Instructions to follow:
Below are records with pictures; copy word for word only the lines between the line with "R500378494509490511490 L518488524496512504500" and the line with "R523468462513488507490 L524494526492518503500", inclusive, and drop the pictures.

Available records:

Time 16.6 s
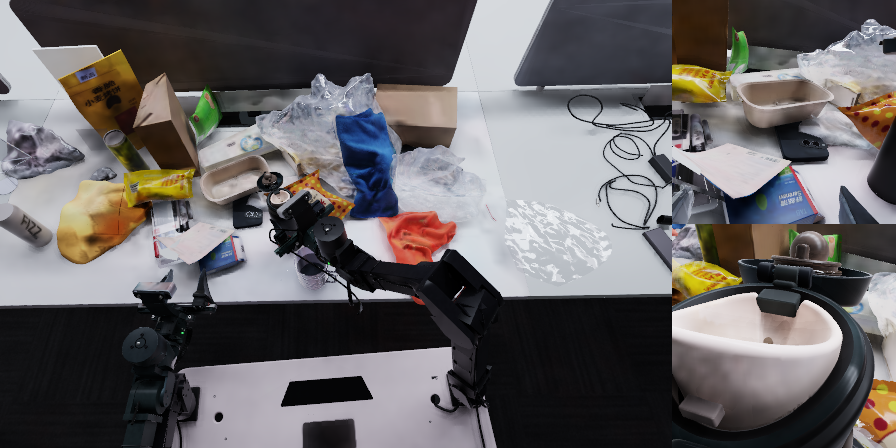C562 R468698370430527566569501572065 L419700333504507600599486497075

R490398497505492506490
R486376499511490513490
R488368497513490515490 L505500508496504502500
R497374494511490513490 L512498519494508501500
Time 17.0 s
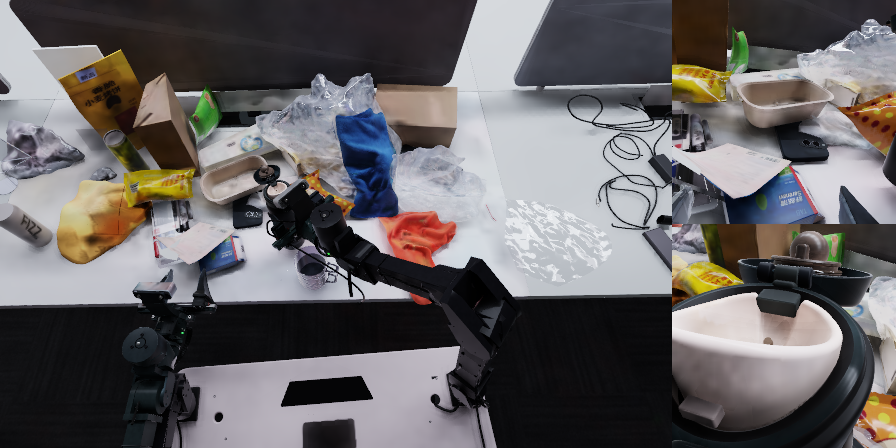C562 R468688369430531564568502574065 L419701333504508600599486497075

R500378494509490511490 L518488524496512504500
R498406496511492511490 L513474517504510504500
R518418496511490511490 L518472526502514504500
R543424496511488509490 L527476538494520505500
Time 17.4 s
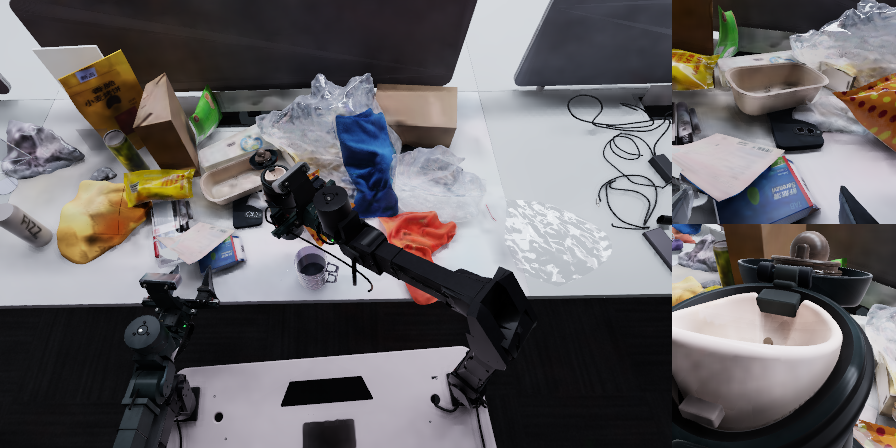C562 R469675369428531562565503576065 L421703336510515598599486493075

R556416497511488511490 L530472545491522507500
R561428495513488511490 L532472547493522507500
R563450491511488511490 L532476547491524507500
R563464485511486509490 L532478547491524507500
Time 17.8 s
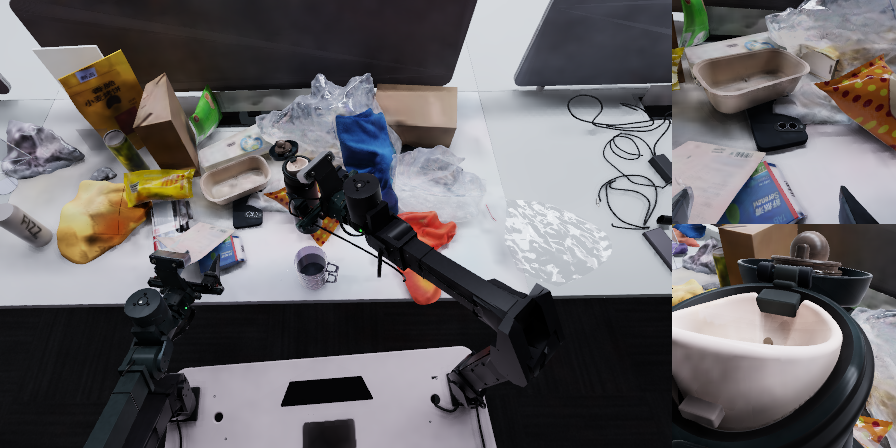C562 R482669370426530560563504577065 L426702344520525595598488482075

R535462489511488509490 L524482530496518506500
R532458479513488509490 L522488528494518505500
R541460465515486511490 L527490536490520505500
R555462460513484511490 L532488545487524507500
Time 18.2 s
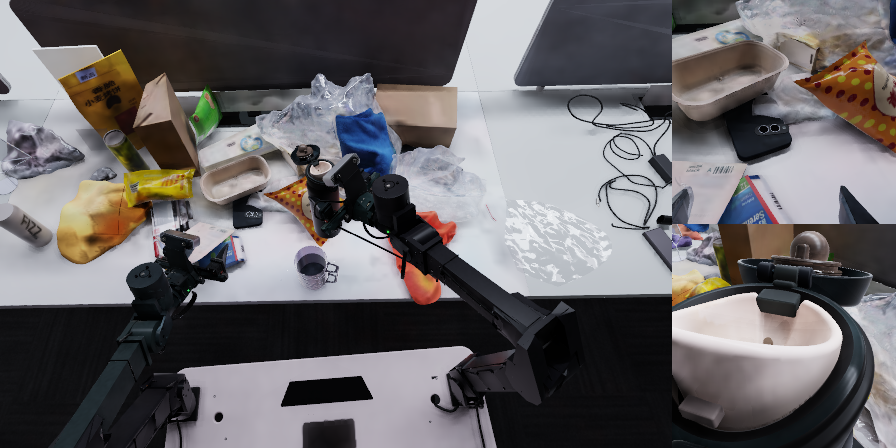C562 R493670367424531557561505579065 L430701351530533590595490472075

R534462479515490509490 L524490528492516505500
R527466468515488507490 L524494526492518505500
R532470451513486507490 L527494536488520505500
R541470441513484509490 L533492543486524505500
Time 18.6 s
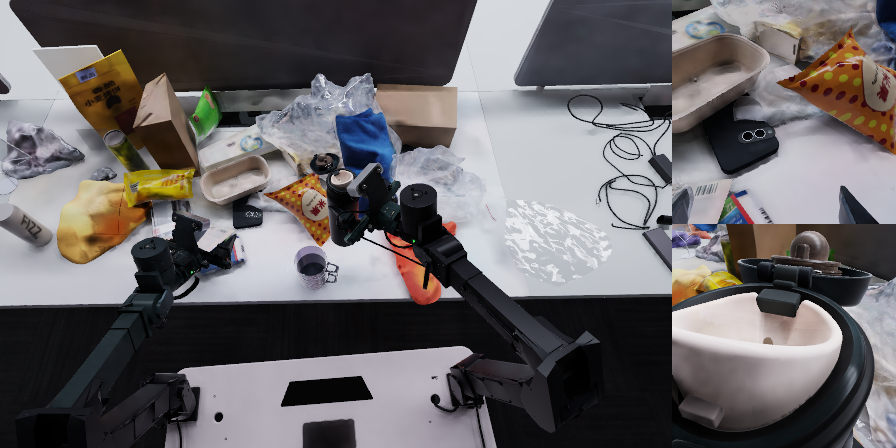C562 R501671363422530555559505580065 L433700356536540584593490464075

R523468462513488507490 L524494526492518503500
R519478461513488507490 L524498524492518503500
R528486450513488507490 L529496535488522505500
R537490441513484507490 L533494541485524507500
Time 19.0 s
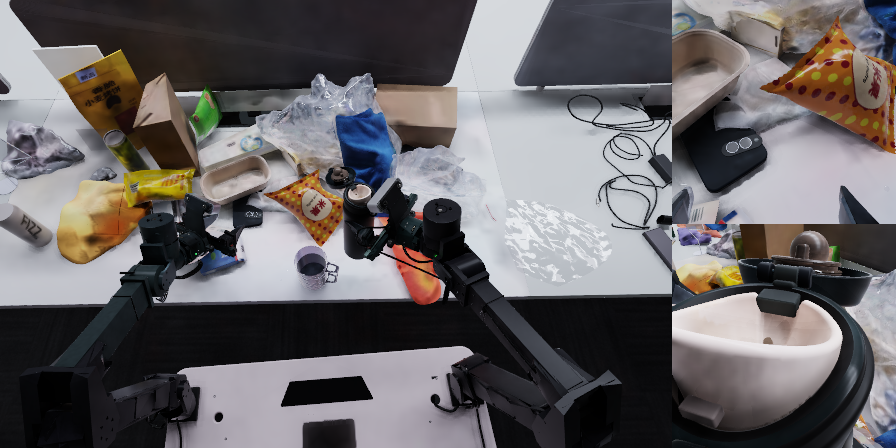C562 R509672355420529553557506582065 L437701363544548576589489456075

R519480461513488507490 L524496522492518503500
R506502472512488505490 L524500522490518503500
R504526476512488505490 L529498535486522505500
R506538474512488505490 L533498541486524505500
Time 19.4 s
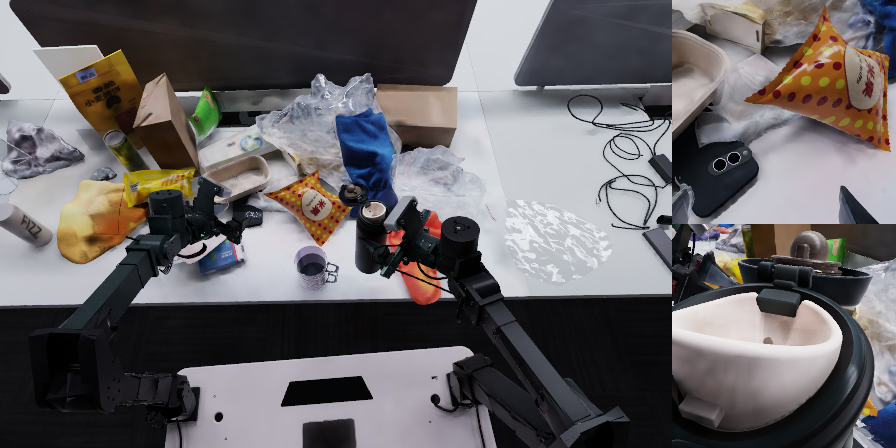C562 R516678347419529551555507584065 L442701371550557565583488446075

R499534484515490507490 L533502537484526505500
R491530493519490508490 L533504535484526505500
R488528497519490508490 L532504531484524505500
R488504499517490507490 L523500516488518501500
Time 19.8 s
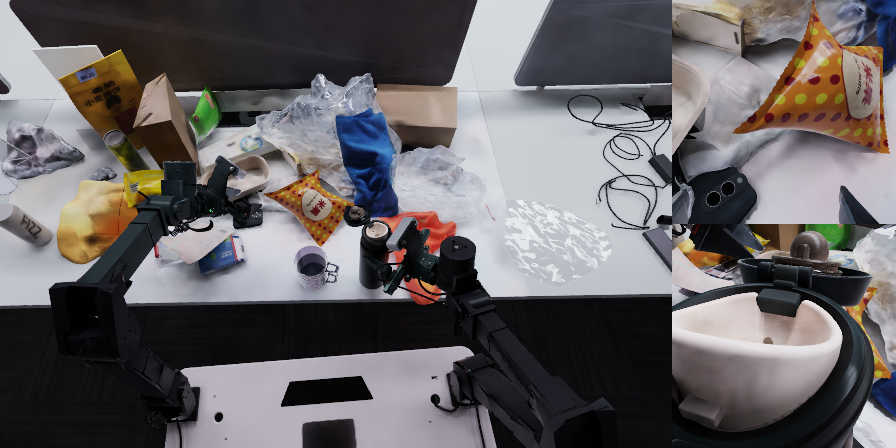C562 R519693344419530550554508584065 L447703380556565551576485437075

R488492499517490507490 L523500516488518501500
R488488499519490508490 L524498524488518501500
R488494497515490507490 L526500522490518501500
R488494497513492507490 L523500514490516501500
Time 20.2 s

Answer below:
R500378494509490511490 L518488524496512504500
R498406496511492511490 L513474517504510504500
R518418496511490511490 L518472526502514504500
R543424496511488509490 L527476538494520505500
Time 17.4 s
C562 R469675369428531562565503576065 L421703336510515598599486493075

R556416497511488511490 L530472545491522507500
R561428495513488511490 L532472547493522507500
R563450491511488511490 L532476547491524507500
R563464485511486509490 L532478547491524507500
Time 17.8 s
C562 R482669370426530560563504577065 L426702344520525595598488482075

R535462489511488509490 L524482530496518506500
R532458479513488509490 L522488528494518505500
R541460465515486511490 L527490536490520505500
R555462460513484511490 L532488545487524507500
Time 18.2 s
C562 R493670367424531557561505579065 L430701351530533590595490472075

R534462479515490509490 L524490528492516505500
R527466468515488507490 L524494526492518505500
R532470451513486507490 L527494536488520505500
R541470441513484509490 L533492543486524505500
Time 18.6 s
C562 R501671363422530555559505580065 L433700356536540584593490464075

R523468462513488507490 L524494526492518503500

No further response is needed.